Любовь обнаруживает высокие и скрытые качества любящего – то, что у него есть редкостного, исключительного: постольку она легко обманывает насчет того, что служит у него правилом. <…>

165

По отношению ко всякой партии. – Пастуху нужен всегда баран-передовик, чтобы самому при случае не становиться бараном.

166

Люди свободно лгут ртом, но рожа, которую они при этом корчат, все-таки говорит правду.

167

У суровых людей задушевность является предметом стыда – и есть нечто ценное.

168

Христианство дало Эроту выпить яду: он, положим, не умер от этого, но выродился в порок.

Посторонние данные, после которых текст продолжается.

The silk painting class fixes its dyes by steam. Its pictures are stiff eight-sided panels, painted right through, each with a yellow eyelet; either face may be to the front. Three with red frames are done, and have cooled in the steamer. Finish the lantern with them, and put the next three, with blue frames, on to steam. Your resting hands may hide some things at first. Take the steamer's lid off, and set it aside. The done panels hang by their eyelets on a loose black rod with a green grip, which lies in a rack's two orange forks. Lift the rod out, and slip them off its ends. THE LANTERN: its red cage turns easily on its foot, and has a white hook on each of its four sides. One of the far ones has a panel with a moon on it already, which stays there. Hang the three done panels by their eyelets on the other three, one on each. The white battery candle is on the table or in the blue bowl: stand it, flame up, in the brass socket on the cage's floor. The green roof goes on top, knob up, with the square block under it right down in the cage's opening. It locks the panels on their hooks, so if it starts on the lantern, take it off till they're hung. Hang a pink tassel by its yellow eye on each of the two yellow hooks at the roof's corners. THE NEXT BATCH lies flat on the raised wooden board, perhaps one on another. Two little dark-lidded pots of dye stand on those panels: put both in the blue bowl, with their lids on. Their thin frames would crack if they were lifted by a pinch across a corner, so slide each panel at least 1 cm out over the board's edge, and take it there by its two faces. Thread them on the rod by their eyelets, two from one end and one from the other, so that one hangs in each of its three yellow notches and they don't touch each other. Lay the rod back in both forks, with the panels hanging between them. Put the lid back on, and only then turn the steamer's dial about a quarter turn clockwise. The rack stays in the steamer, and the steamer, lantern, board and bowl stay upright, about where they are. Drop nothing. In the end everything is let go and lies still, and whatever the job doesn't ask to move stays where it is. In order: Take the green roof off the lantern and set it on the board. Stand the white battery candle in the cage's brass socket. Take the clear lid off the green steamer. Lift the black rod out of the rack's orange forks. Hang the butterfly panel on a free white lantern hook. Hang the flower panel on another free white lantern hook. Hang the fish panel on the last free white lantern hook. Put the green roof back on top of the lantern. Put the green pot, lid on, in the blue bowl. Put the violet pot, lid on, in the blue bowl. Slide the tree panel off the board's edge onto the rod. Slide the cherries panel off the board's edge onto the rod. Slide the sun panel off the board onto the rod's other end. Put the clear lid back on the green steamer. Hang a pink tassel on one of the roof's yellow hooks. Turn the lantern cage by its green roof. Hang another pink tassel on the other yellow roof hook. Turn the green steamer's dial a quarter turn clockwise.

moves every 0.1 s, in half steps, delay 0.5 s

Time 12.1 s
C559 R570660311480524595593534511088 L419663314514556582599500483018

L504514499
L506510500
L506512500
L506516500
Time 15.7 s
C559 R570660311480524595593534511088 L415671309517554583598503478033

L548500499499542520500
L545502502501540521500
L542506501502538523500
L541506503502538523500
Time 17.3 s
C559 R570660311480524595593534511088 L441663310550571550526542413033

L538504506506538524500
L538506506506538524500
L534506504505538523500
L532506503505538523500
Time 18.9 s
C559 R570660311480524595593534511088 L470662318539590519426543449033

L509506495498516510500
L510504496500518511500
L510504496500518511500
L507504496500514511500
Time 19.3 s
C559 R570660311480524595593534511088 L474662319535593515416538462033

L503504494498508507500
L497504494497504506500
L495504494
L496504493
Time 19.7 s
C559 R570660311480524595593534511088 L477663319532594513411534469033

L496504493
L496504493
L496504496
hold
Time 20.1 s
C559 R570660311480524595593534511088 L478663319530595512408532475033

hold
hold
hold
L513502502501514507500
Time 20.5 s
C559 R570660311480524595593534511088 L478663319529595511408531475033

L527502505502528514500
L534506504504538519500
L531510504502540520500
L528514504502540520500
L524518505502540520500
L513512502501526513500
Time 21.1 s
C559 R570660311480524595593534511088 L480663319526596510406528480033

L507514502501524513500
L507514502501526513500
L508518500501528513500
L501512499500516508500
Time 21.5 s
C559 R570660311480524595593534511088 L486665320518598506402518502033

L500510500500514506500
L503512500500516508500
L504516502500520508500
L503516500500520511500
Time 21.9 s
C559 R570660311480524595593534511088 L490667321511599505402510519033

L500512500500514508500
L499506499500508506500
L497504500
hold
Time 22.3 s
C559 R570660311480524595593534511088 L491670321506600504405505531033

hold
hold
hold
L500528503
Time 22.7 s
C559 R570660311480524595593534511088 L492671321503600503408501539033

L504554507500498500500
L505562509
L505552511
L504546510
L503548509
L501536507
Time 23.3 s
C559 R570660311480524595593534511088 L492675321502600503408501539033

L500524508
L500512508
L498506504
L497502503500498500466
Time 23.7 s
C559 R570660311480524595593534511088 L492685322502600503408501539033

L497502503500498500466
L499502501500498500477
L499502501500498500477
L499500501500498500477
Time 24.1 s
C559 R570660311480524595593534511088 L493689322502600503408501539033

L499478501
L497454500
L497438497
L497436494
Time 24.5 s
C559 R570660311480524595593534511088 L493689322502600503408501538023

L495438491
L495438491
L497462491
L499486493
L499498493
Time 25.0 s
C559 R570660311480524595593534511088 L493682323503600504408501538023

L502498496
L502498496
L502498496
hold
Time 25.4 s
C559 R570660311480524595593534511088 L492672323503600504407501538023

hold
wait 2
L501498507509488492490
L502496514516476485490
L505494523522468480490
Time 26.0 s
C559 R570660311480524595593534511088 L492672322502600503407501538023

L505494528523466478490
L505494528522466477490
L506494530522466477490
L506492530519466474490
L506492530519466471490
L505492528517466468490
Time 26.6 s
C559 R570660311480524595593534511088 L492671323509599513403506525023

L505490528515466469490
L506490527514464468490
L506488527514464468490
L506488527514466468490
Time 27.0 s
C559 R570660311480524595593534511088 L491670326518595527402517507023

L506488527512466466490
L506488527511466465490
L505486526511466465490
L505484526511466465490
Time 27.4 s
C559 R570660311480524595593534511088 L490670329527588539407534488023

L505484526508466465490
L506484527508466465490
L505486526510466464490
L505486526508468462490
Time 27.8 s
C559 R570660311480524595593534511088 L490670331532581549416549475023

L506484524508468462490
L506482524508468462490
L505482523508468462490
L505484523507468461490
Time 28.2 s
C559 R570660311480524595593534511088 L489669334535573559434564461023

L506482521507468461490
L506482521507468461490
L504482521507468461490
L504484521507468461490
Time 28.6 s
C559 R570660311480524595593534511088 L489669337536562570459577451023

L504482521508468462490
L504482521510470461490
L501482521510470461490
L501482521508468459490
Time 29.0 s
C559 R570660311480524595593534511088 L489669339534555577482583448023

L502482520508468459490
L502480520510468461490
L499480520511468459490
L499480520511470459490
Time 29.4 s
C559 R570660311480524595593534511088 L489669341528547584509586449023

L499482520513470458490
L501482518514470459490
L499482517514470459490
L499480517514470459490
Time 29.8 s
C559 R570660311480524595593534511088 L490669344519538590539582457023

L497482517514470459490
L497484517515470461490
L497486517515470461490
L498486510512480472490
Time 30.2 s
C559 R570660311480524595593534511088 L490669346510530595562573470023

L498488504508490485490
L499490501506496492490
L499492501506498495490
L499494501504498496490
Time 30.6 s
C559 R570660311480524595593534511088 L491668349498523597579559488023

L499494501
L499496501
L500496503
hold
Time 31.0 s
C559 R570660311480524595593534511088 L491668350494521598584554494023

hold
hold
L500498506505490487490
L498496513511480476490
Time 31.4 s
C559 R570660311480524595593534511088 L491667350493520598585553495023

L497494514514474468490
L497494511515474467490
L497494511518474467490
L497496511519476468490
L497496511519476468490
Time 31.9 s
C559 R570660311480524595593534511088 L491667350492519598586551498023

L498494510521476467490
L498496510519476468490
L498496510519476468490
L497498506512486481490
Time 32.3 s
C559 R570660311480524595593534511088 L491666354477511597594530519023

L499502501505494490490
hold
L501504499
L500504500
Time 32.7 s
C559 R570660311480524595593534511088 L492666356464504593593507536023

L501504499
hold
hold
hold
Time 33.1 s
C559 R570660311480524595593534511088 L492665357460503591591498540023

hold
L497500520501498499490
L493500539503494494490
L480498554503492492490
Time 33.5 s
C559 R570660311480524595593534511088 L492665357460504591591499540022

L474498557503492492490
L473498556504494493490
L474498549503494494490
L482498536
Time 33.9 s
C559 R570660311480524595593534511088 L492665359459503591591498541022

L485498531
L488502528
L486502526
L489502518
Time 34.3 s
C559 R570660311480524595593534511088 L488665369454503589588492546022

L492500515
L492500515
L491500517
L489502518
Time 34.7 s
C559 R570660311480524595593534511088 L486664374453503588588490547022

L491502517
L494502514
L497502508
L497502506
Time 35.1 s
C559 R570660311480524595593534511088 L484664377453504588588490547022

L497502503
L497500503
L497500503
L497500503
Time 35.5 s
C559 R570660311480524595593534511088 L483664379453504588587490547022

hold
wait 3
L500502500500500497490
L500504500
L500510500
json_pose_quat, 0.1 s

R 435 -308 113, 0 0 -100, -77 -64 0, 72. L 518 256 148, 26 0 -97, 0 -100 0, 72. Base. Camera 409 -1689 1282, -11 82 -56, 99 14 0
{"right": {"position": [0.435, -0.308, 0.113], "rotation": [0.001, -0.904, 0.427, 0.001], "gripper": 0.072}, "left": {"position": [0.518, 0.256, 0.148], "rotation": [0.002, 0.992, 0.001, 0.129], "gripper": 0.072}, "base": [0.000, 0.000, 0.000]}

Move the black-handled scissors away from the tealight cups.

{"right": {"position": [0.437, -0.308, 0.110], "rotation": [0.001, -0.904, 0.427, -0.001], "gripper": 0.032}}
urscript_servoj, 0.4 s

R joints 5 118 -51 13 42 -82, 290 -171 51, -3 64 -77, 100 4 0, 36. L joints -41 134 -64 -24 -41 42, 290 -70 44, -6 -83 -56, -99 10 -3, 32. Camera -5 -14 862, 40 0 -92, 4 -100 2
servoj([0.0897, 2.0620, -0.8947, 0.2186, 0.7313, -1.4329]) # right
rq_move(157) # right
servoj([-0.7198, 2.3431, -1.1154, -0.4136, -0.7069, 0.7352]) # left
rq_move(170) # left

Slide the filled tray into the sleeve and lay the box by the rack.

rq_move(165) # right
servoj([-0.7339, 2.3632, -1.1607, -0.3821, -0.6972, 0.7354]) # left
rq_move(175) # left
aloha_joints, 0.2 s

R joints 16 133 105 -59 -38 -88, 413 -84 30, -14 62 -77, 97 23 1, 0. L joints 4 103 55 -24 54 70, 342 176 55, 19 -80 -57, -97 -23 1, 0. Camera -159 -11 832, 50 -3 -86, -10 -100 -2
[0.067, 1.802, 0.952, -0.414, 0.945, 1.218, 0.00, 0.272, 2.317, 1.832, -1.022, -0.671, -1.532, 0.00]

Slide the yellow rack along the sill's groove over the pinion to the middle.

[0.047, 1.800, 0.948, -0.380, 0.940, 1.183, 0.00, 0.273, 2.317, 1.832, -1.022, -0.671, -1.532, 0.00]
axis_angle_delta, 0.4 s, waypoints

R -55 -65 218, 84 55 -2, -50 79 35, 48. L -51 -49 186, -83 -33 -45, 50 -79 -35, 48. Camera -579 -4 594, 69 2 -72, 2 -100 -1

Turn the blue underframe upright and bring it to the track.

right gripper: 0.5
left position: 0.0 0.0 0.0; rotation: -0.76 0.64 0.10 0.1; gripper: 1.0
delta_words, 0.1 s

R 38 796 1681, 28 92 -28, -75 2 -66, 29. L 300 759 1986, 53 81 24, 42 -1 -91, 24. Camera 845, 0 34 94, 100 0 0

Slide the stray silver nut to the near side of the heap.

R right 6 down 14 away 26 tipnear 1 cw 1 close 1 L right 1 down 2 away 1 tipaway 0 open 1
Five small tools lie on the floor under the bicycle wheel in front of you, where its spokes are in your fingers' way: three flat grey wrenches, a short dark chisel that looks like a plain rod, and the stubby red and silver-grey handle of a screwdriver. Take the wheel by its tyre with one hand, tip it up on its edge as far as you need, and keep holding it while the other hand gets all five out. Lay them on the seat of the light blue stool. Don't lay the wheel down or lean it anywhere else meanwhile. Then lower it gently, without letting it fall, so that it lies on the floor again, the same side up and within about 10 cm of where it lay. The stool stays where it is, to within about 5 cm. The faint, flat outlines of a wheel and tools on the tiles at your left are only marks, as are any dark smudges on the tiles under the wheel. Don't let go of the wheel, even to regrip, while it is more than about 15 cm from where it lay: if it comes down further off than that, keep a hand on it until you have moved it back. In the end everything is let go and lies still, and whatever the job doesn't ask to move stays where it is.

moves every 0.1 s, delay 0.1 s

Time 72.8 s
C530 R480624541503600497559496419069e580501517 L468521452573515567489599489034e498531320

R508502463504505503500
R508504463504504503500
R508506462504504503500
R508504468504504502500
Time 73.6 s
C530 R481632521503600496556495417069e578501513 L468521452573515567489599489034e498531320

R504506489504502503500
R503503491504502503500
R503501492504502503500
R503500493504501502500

Эрот (Эрос), он же Амур и Купидон, – мифологическое божество любви, безотлучный спутник и помощник Афродиты, олицетворение любовного влечения, обеспечивающего продолжение жизни на Земле.

169

Много говорить о себе – может также служить средством для того, чтобы скрывать себя.

170

В хвале больше назойливости, чем в порицании.

171

Сострадание в человеке познания почти так же смешно, как нежные руки у циклопа. <…>

173

Мы не ненавидим еще человека, коль скоро считаем его ниже себя; мы ненавидим лишь тогда, когда считаем его равным себе или выше себя. <…>

175

В конце концов, мы любим наше собственное вожделение, а не предмет его.

176

Чужое тщеславие приходится нам не по вкусу только тогда, когда оно задевает наше тщеславие.

177

Насчет того, что такое «достоверность», может быть, еще никто не удостоверился в достаточной степени.

178

Мы не верим в глупости умных людей – какое нарушение человеческих прав!

179

Следствия наших поступков хватают нас за волосы, совершенно не принимая во внимание того, что мы тем временем «исправились».